Les 3 meilleurs romans français du 20ème siècle pour comprendre l’évolution des figures féminines et des rapports de genre

Les 3 meilleurs romans français du 20ème siècle pour comprendre l’évolution des figures féminines et des rapports de genre

Peut-on “lire” l’histoire des rapports de genre dans quelques romans français du XXᵉ siècle ? Bien sûr, aucun texte ne résume à lui seul la complexité d’un siècle de luttes, de reculs et d’avancées. Mais certains romans condensent, presque malgré eux, des bascules historiques : nouveaux modèles féminins, impasses de l’égalité proclamée, résistances ordinaires.

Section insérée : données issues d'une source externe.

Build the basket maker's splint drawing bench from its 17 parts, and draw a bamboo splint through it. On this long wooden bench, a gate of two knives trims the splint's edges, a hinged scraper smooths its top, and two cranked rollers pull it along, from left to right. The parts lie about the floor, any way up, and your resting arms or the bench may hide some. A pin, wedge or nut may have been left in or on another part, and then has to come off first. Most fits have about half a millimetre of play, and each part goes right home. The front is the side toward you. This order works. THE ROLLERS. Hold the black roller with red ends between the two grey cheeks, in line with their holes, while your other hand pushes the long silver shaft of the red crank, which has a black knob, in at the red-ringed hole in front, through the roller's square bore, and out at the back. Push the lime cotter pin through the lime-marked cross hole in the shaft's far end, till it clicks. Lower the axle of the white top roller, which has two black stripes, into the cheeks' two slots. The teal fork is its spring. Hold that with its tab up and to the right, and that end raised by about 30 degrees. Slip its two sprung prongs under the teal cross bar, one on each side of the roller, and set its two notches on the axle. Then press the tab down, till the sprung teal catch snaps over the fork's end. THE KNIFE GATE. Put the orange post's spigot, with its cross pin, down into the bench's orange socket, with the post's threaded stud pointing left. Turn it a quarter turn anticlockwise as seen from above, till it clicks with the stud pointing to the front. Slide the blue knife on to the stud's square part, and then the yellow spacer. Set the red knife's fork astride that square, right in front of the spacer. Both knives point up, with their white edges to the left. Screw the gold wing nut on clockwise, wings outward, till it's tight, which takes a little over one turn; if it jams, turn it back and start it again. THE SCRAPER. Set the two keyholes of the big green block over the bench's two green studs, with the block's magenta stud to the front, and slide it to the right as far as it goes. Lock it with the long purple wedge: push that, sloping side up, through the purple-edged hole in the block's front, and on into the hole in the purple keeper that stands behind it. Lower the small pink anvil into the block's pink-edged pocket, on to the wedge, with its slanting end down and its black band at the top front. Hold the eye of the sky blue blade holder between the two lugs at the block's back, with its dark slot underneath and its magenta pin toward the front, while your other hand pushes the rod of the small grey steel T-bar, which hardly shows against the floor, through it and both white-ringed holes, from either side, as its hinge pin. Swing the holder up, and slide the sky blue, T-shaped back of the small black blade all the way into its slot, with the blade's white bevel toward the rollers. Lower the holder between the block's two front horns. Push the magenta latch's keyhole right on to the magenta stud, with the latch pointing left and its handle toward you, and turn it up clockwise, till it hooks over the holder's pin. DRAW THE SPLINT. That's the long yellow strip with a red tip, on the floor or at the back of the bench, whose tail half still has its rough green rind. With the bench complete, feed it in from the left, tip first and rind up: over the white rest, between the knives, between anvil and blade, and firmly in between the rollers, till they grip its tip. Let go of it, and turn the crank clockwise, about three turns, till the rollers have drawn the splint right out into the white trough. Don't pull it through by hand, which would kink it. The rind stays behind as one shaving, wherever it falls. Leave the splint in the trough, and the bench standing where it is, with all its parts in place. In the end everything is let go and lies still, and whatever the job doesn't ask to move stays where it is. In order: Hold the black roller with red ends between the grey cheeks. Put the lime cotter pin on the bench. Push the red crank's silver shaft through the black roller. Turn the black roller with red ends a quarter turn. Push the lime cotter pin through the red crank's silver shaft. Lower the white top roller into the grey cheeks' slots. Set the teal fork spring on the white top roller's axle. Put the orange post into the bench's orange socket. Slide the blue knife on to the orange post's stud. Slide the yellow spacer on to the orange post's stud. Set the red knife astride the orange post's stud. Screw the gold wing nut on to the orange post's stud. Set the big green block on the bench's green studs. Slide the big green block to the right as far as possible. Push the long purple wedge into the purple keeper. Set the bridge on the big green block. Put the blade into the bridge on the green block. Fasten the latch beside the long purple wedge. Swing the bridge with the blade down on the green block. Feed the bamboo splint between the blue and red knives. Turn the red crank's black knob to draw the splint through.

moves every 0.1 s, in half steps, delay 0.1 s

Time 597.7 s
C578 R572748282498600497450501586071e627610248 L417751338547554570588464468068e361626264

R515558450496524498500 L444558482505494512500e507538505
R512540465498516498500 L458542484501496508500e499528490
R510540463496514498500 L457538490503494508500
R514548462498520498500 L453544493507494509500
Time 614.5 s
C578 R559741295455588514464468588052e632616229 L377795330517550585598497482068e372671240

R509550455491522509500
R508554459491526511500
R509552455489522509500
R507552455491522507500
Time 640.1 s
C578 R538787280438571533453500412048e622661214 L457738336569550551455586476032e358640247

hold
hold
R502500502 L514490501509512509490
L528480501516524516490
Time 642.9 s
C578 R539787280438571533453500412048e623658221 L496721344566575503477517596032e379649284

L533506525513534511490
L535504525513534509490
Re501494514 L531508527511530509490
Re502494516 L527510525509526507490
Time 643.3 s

J’ai choisi trois œuvres écrites par des autrices, publiées à des moments-clés du siècle, qui permettent de suivre une trajectoire : de la femme “exceptionnelle” qui paie cher son indépendance à la femme “émancipée” rattrapée par le couple et la famille. Ces romans ne se contentent pas de “mettre des femmes en scène” : ils interrogent frontalement ce que veut dire être femme dans un monde pensé par et pour les hommes.

Trois repères, donc :

  • Colette, La Vagabonde (1910) – le prix à payer pour l’indépendance au début du siècle.
  • Simone de Beauvoir, Les Mandarins (1954) – la femme intellectuelle face au couple, à la politique et à la “liberté” masculine.
  • Annie Ernaux, La Femme gelée (1981) – l’égalité sur le papier, la servitude dans la cuisine.

Ce ne sont pas “les trois meilleurs romans” au sens où ils effaceraient tous les autres, mais trois textes emblématiques pour comprendre comment se reconfigurent les figures féminines et les rapports de genre au long du XXᵉ siècle.

Colette, La Vagabonde : l’indépendance comme solitude programmée

La Vagabonde, publié en 1910, met en scène Renée Néré, actrice de music-hall, divorcée d’un mari infidèle, qui vit de son travail. On pourrait la lire comme une héroïne “moderne” : elle gagne sa vie, elle vit seule, elle voyage, elle refuse de retourner au confort conjugal avec le riche Maxime Dufferein-Chautel qui la courtise.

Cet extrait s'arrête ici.